Now she had realised what it was, the spectacle was mesmerising. She was in a dream, sitting on the lawn on a summer's eve as the curious moths came from all over to investigate the lamp.
In this half-detached state, it took her a while to realise that one of the shapes had stopped and was allowing itself - if that was the right way to consider it - to stand in full view. She looked directly at it and was surprised to see a man with long white hair and a pleasant, smiling face beckoning to her. Still insubstantial, he had a Regency look, wearing a frock coat and pantaloons, and his mood was one of cheery optimism, as if he had just spotted a long-lost friend.
Behind him, the other shapes continued to flit hypnotically amongst the trees, scores of them, perhaps hundreds.
Caitlin smiled and the ghost smiled back. He beckoned again. He had something he wanted to show her, or hospitality he wished to offer.
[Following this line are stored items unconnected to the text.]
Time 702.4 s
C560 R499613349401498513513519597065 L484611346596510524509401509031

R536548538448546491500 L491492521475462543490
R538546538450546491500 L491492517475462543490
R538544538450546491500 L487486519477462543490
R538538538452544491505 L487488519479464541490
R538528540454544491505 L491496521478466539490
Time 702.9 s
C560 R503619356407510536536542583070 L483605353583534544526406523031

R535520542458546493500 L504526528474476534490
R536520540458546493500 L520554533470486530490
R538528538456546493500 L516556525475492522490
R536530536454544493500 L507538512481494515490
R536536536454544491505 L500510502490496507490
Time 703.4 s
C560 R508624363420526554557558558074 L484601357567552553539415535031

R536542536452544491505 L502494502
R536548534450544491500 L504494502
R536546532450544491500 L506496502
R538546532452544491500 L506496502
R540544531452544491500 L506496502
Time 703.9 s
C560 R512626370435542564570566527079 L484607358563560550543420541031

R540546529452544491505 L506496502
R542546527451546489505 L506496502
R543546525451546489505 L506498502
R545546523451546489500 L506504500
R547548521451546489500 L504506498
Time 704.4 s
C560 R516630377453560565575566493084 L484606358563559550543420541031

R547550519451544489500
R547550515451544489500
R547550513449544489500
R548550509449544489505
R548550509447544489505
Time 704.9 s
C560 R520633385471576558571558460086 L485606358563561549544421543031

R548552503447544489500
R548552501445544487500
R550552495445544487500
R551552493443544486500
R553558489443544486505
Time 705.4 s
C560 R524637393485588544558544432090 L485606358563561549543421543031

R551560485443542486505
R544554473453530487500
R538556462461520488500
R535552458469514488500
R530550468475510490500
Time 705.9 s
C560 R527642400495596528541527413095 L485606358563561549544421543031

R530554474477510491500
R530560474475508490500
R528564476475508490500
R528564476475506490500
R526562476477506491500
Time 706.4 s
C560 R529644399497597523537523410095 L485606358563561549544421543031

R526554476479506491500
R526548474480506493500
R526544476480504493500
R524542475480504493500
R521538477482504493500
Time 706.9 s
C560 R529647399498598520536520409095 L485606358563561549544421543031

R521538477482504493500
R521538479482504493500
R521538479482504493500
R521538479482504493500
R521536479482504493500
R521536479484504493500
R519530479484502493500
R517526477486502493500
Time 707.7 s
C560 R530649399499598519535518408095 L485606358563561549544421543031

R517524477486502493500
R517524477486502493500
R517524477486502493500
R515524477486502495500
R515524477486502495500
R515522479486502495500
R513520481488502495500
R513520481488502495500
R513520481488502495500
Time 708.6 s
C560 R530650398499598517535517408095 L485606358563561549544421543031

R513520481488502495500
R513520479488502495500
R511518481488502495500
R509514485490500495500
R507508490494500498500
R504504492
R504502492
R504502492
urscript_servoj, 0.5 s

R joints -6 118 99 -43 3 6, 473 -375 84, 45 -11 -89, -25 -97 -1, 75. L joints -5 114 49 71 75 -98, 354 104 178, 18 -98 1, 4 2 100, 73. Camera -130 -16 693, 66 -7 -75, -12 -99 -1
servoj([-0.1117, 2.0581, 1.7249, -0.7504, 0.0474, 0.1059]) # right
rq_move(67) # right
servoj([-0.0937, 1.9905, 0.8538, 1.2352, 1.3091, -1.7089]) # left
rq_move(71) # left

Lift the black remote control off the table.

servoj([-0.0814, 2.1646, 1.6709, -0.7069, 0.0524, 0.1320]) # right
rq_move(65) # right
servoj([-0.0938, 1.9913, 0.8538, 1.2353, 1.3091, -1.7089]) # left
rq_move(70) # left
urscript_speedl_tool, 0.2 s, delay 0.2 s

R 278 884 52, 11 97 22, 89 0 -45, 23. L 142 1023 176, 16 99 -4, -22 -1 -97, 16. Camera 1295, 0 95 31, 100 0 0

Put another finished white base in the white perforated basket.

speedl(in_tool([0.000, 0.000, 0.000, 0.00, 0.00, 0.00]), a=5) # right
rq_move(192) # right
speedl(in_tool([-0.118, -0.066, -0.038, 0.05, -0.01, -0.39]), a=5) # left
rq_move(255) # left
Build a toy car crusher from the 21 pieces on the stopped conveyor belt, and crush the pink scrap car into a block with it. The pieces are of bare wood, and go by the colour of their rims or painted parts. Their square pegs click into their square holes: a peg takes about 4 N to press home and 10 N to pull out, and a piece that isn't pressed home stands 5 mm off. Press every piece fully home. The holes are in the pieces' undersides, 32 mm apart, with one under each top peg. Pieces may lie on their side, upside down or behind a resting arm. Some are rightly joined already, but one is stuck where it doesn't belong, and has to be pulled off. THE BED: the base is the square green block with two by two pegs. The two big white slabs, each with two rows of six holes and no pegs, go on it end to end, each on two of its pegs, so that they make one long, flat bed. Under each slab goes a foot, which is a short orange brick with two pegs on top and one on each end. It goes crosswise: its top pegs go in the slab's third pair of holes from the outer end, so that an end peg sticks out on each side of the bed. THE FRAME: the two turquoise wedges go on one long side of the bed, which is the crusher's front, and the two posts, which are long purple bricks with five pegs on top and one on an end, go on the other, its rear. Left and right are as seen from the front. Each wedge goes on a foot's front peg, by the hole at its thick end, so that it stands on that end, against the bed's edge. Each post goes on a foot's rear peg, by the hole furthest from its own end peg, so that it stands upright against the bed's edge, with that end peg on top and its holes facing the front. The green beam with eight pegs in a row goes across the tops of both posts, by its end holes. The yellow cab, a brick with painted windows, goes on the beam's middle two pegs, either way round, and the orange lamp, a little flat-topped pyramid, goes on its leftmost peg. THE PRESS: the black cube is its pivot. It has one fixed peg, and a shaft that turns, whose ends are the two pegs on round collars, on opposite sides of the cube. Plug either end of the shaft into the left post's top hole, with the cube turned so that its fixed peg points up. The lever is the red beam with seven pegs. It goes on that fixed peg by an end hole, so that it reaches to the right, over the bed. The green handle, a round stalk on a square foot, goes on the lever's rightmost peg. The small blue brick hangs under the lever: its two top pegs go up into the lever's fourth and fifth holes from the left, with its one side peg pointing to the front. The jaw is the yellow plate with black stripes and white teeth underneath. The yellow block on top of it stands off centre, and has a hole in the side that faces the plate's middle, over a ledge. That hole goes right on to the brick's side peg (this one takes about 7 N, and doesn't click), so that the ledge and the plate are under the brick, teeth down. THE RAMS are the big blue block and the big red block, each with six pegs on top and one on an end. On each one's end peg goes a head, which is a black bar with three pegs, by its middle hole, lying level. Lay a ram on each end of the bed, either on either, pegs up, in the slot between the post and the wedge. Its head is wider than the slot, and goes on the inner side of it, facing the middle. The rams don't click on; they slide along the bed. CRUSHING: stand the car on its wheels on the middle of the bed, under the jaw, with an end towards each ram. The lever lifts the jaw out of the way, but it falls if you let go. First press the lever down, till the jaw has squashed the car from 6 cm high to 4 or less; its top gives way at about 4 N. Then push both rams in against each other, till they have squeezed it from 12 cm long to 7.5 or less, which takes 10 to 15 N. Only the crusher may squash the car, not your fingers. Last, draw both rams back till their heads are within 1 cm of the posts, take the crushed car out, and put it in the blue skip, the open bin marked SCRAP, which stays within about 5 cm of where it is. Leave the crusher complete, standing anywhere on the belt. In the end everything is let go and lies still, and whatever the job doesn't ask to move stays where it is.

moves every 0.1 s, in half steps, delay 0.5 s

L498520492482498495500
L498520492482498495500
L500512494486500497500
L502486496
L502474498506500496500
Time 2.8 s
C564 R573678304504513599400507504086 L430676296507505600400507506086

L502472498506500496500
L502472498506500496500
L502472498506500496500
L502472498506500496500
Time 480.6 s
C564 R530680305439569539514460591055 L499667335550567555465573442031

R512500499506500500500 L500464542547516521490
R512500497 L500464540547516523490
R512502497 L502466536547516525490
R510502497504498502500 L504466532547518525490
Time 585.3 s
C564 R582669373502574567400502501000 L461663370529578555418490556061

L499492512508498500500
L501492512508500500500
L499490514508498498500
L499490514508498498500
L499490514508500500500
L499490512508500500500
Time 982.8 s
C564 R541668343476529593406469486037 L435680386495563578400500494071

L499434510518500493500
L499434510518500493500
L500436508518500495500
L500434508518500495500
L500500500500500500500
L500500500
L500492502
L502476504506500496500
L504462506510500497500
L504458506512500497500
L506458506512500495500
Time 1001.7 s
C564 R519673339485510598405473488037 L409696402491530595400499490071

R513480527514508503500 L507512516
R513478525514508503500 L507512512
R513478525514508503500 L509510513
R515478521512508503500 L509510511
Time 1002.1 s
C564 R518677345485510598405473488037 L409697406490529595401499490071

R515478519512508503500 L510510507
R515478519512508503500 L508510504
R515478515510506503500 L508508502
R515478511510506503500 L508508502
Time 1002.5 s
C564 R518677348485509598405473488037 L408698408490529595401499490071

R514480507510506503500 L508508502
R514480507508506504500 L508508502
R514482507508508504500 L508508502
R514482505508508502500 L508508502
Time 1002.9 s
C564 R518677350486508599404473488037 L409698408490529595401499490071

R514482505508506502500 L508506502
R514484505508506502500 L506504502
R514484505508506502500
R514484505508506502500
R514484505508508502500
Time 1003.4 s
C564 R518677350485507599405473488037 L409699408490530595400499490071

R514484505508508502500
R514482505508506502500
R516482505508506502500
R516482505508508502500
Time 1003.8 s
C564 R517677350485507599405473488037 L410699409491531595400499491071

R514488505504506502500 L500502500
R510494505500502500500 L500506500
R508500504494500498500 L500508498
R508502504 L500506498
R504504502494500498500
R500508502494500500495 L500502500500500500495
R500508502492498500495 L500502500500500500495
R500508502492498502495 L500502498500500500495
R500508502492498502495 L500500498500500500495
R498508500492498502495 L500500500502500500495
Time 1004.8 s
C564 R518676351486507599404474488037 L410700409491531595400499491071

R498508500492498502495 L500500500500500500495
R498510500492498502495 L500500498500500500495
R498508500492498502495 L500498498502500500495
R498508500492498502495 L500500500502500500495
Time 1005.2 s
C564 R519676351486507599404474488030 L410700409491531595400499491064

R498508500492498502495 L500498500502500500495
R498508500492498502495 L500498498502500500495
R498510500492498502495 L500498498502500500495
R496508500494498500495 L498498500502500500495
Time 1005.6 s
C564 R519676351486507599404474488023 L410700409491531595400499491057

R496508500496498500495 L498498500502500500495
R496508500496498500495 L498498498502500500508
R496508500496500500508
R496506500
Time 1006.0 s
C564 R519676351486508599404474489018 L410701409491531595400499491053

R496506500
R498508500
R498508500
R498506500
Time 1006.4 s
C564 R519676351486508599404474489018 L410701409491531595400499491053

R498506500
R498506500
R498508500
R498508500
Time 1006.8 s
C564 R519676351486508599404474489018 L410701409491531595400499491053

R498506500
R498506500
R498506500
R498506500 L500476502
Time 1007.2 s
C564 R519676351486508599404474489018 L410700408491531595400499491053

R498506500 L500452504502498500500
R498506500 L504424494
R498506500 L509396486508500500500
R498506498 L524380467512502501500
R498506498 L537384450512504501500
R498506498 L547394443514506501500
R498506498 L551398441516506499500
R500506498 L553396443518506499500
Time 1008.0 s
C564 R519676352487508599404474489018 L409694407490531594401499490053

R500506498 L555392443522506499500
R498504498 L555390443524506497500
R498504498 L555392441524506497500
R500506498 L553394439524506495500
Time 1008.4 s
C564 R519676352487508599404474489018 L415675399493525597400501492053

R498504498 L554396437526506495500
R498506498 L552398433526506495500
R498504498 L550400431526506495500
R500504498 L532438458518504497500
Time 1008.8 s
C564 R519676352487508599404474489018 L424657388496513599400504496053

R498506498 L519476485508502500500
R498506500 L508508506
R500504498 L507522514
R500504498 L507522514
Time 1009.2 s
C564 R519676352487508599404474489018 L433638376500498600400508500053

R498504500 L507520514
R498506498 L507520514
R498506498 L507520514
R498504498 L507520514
She wondered briefly why a man in Regency costume would be haunting a forest in the middle of another world, but the thought came and went as quickly as his brethren. She was fascinated: by him, by the way the light broke through the leaves, by the constant movement, but she barely considered the fact that all sound had disappeared from the world.
'Come,' he appeared to be saying in his silent way, 'we shall have such fun together.'
Something large thundered through the trees deeper into the wood; an enormous oak cracked and fell, jarring the ground so forcefully that she almost stumbled. Whatever had crashed into it continued on its way, but the disruption broke the spell.

The ghost looked over his shoulder in shock and in an instant his appearance changed. Caitlin had a fleeting impression of something old and twisted, not human at all, and then it was gone into the trees, screaming silently.